On 2019-01-16 18:16, Alex Bennée wrote:
> 
> Cornelia Huck <coh...@redhat.com> writes:
> 
>> On Mon, 14 Jan 2019 13:12:35 +0100
>> Thomas Huth <th...@redhat.com> wrote:
>>
> <snip>
>>>
>>> diff --git a/include/fpu/softfloat-macros.h b/include/fpu/softfloat-macros.h
>>> index b1d772e..bd5b641 100644
>>> --- a/include/fpu/softfloat-macros.h
>>> +++ b/include/fpu/softfloat-macros.h
>>> @@ -641,7 +641,7 @@ static inline uint64_t udiv_qrnnd(uint64_t *r, uint64_t 
>>> n1,
>>>      uint64_t q;
>>>      asm("divq %4" : "=a"(q), "=d"(*r) : "0"(n0), "1"(n1), "rm"(d));
>>>      return q;
>>> -#elif defined(__s390x__)
>>> +#elif defined(__s390x__) && !defined(__clang__)
>>>      /* Need to use a TImode type to get an even register pair for DLGR.  */
>>>      unsigned __int128 n = (unsigned __int128)n1 << 64 | n0;
>>>      asm("dlgr %0, %1" : "+r"(n) : "r"(d));
>>
>> Ok, so what's the deal with this patch now? Fix compilation now,
>> optimize later?
>>
>> If yes, should I pick it as an s390x build fix (I plan to send a pull
>> request later this week), or will the fpu maintainers pick it?
> 
> I'm planning to send a FPU PR tomorrow and I'll happily include either
> version.
> 
> I'm personally minded to go with the patch that makes s390 (and others)
> fall back to the generic CONFIG_INT128 code.

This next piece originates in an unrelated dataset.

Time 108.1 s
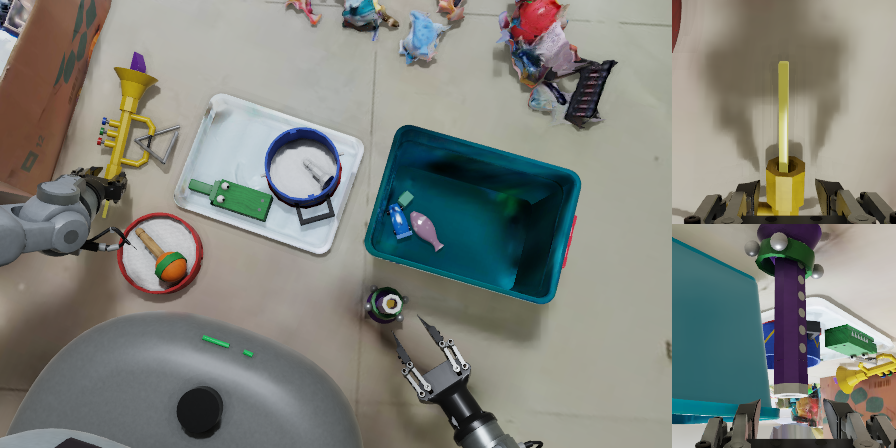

The numbers Thomas gathered
> didn't look like it was much difference either way.
> 
> Unless you *really* care about milking that last bit of performance out of
> the s390 TCG back-end?

I don't think that anybody buys a mainframe for this special case ;-)
I'd go with the !defined(__clang__) patch above.